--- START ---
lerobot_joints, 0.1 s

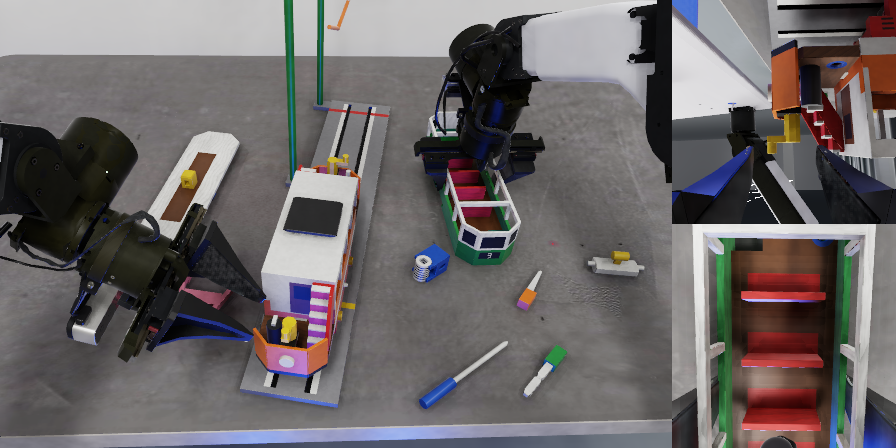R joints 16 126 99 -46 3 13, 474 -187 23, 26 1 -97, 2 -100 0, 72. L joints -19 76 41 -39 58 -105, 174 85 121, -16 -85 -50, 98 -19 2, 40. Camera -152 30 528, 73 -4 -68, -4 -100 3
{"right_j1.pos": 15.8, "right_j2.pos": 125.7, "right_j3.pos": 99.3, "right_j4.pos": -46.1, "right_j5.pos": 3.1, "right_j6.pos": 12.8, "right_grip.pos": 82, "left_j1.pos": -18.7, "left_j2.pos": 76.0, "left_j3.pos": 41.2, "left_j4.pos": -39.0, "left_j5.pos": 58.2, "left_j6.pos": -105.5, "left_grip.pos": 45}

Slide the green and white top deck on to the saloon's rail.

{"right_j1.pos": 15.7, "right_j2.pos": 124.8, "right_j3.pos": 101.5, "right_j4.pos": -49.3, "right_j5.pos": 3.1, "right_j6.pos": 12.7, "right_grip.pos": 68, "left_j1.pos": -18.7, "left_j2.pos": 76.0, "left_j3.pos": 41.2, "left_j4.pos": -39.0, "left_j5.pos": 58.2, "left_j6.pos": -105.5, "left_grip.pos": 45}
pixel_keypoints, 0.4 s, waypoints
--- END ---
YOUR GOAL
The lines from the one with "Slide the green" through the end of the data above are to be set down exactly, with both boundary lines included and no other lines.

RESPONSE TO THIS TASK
Slide the green and white top deck on to the saloon's rail.

{"right_j1.pos": 15.7, "right_j2.pos": 124.8, "right_j3.pos": 101.5, "right_j4.pos": -49.3, "right_j5.pos": 3.1, "right_j6.pos": 12.7, "right_grip.pos": 68, "left_j1.pos": -18.7, "left_j2.pos": 76.0, "left_j3.pos": 41.2, "left_j4.pos": -39.0, "left_j5.pos": 58.2, "left_j6.pos": -105.5, "left_grip.pos": 45}
pixel_keypoints, 0.4 s, waypoints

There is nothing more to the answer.